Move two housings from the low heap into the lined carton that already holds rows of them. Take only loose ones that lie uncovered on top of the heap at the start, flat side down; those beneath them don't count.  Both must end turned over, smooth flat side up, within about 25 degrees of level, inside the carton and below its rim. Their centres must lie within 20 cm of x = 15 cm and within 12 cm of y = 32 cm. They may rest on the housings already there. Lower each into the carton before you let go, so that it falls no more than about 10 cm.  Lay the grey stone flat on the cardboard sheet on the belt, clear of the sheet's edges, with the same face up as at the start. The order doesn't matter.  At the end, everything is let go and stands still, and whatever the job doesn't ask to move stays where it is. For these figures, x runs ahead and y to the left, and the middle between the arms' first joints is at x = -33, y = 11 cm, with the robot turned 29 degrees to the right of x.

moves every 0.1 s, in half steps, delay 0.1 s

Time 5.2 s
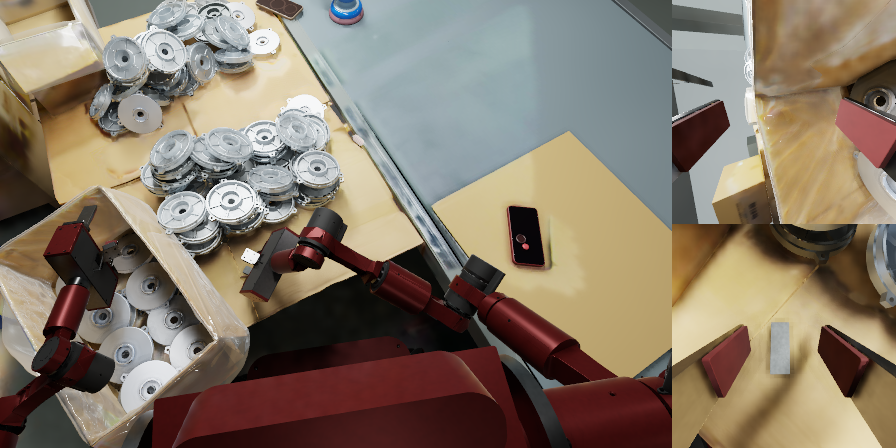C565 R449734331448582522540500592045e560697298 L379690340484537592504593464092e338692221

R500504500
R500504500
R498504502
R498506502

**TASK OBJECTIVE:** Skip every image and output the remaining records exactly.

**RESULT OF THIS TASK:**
Move two housings from the low heap into the lined carton that already holds rows of them. Take only loose ones that lie uncovered on top of the heap at the start, flat side down; those beneath them don't count.  Both must end turned over, smooth flat side up, within about 25 degrees of level, inside the carton and below its rim. Their centres must lie within 20 cm of x = 15 cm and within 12 cm of y = 32 cm. They may rest on the housings already there. Lower each into the carton before you let go, so that it falls no more than about 10 cm.  Lay the grey stone flat on the cardboard sheet on the belt, clear of the sheet's edges, with the same face up as at the start. The order doesn't matter.  At the end, everything is let go and stands still, and whatever the job doesn't ask to move stays where it is. For these figures, x runs ahead and y to the left, and the middle between the arms' first joints is at x = -33, y = 11 cm, with the robot turned 29 degrees to the right of x.

moves every 0.1 s, in half steps, delay 0.1 s

Time 5.2 s
C565 R449734331448582522540500592045e560697298 L379690340484537592504593464092e338692221

R500504500
R500504500
R498504502
R498506502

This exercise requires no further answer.